Au Mexique, sur les hauteurs autour de Puerto Vallarta, dans la pénombre des forêts de chênes, poussent des orchidées jaunes qu’aiment butiner les abeilles. Au printemps, elles se posent sur les pétales et, lorsqu’elles remontent vers le cœur de la fleur, un sachet de pollen se colle à leur dos. Les abeilles s’envolent alors et butinent d’autres orchidées, y abandonnant le pollen et participant à la pollinisation.
Dans De la fécondation des orchidées par les insectes et des bons résultats du croisement, publié en 1862 , Charles Darwin expliqua cet échange de bons procédés. Mais un phénomène lui resta incompréhensible. Pourquoi certaines abeilles butinent-elles aussi les orchidées qui ne fabriquent pas de pollen ? L’explication ne devint évidente qu’à la fin du xxe siècle.
Il apparut que seules les abeilles mâles butinent ces orchidées. Elles y récoltent du parfum qu’elles stockent dans des appendices attenants à leurs pattes. Là, elles fabriquent des phéromones qui augmenteront leur virilité et attireront les abeilles femelles.
Les orchidées ont besoin des abeilles pour la pollinisation. Les abeilles ont besoin des orchidées pour se reproduire. Les deux espèces vivent au Mexique en symbiose.
La biosphère, loin d’être une arène où les espèces luttent à mort pour leur survie, apparaît comme un espace où les organismes coopèrent et dépendent mutuellement les uns des autres. L’évolution joue gagnant-gagnant. Par exemple, les cellules semblent être apparues après que des organismes qui vivaient en symbiose aient fusionné. Il y a 2 milliards d’années, l’enveloppe cellulaire et le noyau avaient sans doute une vie propre comme les orchidées et les abeilles.

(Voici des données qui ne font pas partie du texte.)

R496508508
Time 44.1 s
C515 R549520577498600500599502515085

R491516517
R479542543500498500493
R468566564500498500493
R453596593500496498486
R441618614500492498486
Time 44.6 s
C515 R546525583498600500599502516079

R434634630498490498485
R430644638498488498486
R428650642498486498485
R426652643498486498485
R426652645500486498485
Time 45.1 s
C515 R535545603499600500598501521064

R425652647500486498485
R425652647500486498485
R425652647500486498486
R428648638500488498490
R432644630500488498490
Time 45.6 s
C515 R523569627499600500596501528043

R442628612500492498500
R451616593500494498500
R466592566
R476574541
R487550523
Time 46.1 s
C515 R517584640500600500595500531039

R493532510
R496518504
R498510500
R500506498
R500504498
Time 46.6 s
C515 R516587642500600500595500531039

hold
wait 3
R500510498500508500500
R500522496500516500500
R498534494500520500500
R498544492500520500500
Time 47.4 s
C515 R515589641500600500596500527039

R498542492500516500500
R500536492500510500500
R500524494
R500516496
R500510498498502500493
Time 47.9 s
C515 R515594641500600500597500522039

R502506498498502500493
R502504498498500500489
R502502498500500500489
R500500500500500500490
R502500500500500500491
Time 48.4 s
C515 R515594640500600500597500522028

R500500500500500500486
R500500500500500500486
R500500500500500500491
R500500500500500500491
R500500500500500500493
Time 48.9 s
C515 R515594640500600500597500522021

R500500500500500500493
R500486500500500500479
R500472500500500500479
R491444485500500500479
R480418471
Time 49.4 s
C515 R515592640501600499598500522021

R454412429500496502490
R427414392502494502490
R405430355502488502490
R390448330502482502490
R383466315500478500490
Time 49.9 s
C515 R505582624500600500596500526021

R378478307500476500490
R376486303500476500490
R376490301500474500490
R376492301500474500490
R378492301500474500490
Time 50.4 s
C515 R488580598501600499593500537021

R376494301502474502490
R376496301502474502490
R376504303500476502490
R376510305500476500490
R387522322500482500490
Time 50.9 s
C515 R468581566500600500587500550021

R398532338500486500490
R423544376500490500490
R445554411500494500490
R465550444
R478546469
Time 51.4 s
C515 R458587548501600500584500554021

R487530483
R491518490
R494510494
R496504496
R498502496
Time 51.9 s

En mars 1960, Joseph Carl Robnett Licklider, un des pères d’Internet, publia un article intitulé Man-Computer Symbiosis, la symbiose entre l’homme et l’ordinateur. Il y prédisait que nos destinées respectives se retrouveraient entremêlées.
Les ordinateurs nous aideraient à étudier et à contrôler les phénomènes complexes. Ils effectueraient le travail automatisable pendant que nous réfléchirions. En échange, nous développerions des ordinateurs toujours plus performants, toujours plus interconnectés. Pour Licklider, la mise en réseau, donc Internet, était indispensable à la symbiose. Il supposait que grâce à la coopération symbiotique nos capacités intellectuelles seraient décuplées.
Aujourd’hui, le rêve de Licklider s’est réalisé, tout au moins en partie. Comment des milliards d’êtres humains pourraient-ils cohabiter sans ordinateurs ? Nous devons modéliser le climat, réguler les flots monétaires, développer de nouvelles sources d’énergie qui exigent des micro-contrôles d’une précision que seules les machines numériques peuvent atteindre.
Comment scruter l’infiniment grand, comment analyser l’infiniment petit, comment poursuivre la recherche médicale, comment même effectuer les soins devenus les plus élémentaires, les IRM, les scanners, les analyses sanguines… Les ordinateurs sont partout. Ils supervisent le trafic routier, aérien, ferroviaire et naval. Ils comptabilisent nos dépenses, géolocalisent nos voitures, encodent et décodent nos communications téléphoniques.
Nos sociétés sont devenues trop complexes pour que nous puissions vivre sans ordinateurs, ordinateurs qui ont eux-mêmes décuplé cette complexité. Quand Licklider publia son article en 1960, nous étions 3 milliards. En 2000, nous étions déjà deux fois plus nombreux. À lui seul notre nombre contribue à la complexité. Il pose des problèmes de ressources, des problèmes écologiques, des problèmes sociaux… déjà difficiles à résoudre avec les ordinateurs mais qui, sans eux, auraient précipité le monde dans le chaos.
La symbiose ne se contente pas de nous servir, elle nous transforme. Nous ressemblons de moins en moins aux homos sapiens sapiens qui arpentent le globe depuis 200 000 ans. C’est d’ailleurs sans doute notre seule chance de survivre aux diverses crises qui frappent le début du troisième millénaire tout en marquant l’avènement d’une nouvelle forme de civilisation.